PLA has good mechanical properties, thermal plasticity, and biocompatibility and Eco friends. However, PLA is a comparatively brittle and stiff polymer with low elongation. Therefore, PLA is needed in order to compete with other flexible polymers such as polypropylene or polyethylene. There are many techniques to modify PLA such as copolymerization, blending with other polymers, the addition of plasticizers, the addition of nucleating agents, and forming composites with fiber or nanoparticles materials. The improved packaging refers to addition of nanomaterials to promote barrier and mechanical properties like nanoclay and nano silver [5].
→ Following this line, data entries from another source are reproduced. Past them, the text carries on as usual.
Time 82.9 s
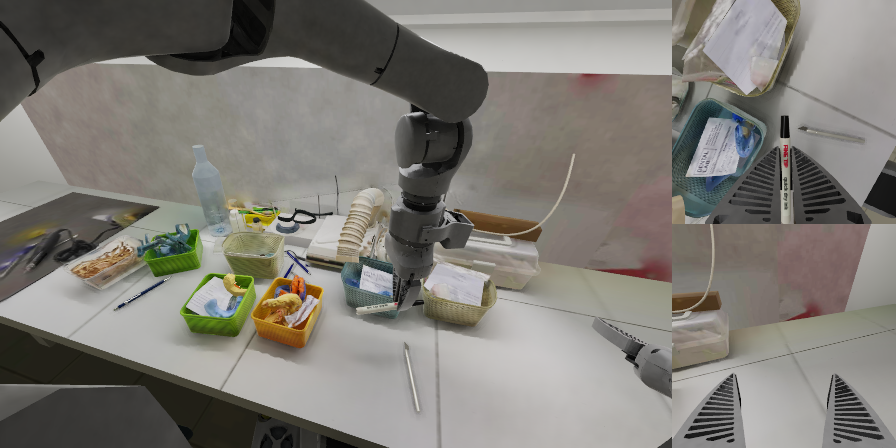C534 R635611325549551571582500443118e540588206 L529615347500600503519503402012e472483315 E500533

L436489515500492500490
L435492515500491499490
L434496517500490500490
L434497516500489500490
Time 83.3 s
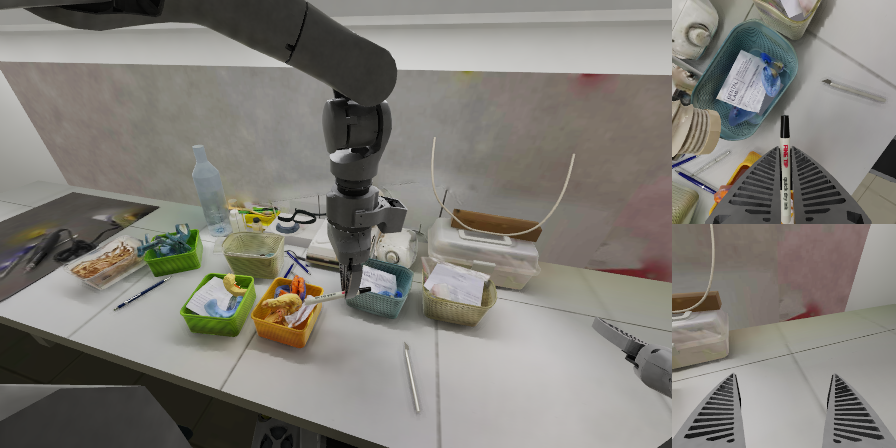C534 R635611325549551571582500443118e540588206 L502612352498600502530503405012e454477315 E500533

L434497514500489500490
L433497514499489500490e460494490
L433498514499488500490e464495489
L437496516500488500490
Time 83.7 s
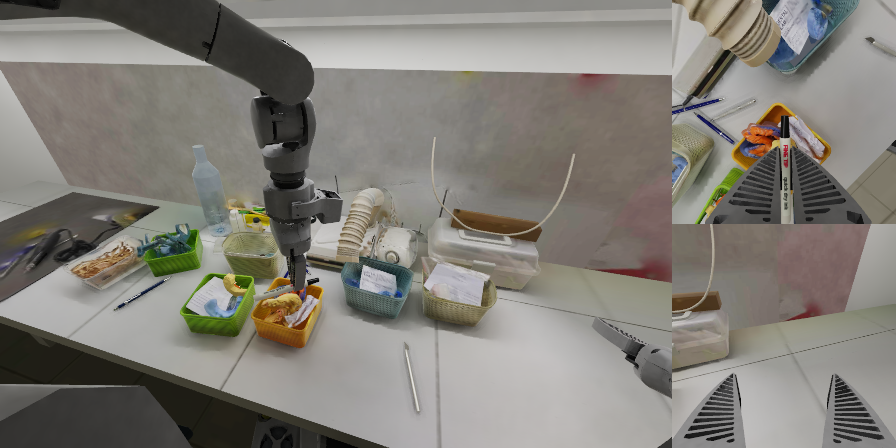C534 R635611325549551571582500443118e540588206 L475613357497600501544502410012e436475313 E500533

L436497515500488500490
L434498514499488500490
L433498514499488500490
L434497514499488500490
The weight of polymer based on nanocomposites has a strong effect on the recycling of products and environmental concerns to reduce the consumption of gasoline by up to 1.5 billion litres, which in turn decreases CO₂ emissions. The barrier properties play an important role in the advantages of nanocomposites materials. For example, the packing of food is one of the applications for nanocomposites [6]. In addition, the transparency of the nanocomposites is the same as virgin polymer, clays seems to behave as a nucleating agent, which induces a larger level of polymer crystallinity beside the crystallization rate. In addition, the incorporation of layered silicate enlarges the biodegradation of the resulting materials. This action can be ascribed to the hydrophilicity of layered silicate which attracts water molecules to the mixture and ends up speeding up the hydrolytic degradation of the polymer [7].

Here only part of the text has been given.